Implement K-Means and compare with GMM
Company: Tubitv
Role: Machine Learning Engineer
Category: Coding & Algorithms
Difficulty: medium
Interview Round: Technical Screen
Implement K-Means clustering from scratch for a dataset `X` of shape `(n_samples, n_features)` and a target number of clusters `k`.
Your implementation should:
- initialize `k` centroids,
- assign each point to its nearest centroid,
- recompute centroids as the mean of assigned points,
- repeat until convergence or a maximum number of iterations,
- handle edge cases such as empty clusters,
- and include a test or check for convergence, such as unchanged assignments, centroid movement below a tolerance, or non-increasing within-cluster loss.

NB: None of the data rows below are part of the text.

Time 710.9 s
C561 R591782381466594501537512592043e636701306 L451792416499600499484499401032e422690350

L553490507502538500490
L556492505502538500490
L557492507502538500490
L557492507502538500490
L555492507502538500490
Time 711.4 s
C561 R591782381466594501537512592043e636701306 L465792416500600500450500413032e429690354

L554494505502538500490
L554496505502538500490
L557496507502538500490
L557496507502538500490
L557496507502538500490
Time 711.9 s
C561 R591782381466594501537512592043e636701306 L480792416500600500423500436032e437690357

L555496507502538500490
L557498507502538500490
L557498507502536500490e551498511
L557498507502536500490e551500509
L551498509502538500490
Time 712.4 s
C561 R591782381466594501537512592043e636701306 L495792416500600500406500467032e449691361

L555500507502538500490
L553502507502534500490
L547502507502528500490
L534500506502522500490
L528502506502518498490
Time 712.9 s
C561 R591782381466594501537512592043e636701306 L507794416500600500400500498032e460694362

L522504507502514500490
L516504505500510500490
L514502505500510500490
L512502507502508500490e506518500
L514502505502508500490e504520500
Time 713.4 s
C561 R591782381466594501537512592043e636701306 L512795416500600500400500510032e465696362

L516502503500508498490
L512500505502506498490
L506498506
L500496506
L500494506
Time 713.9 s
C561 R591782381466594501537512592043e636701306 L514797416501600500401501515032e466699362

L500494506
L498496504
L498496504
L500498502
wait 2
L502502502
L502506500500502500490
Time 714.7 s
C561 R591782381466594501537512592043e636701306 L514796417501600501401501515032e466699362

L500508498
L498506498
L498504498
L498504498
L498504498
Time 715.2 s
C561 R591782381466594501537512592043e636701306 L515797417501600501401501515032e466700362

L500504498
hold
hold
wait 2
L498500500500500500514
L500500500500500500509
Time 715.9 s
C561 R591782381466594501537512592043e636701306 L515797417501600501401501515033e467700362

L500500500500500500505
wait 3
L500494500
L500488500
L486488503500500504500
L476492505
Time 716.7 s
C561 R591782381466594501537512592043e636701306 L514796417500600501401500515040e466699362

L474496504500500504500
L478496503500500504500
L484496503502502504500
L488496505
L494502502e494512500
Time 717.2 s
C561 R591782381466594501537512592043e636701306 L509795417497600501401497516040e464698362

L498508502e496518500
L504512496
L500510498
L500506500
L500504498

After coding, answer these follow-up questions:
- How does Gaussian Mixture Modeling differ from K-Means?
- How would you train a Gaussian mixture model using the EM algorithm?
- In what situations would you prefer GMM over K-Means?
Quick Answer: This question evaluates understanding and practical implementation of clustering algorithms, specifically K-Means centroid initialization, assignment and update mechanics, convergence criteria and edge-case handling, along with comparative knowledge of Gaussian Mixture Models and the Expectation-Maximization training framework.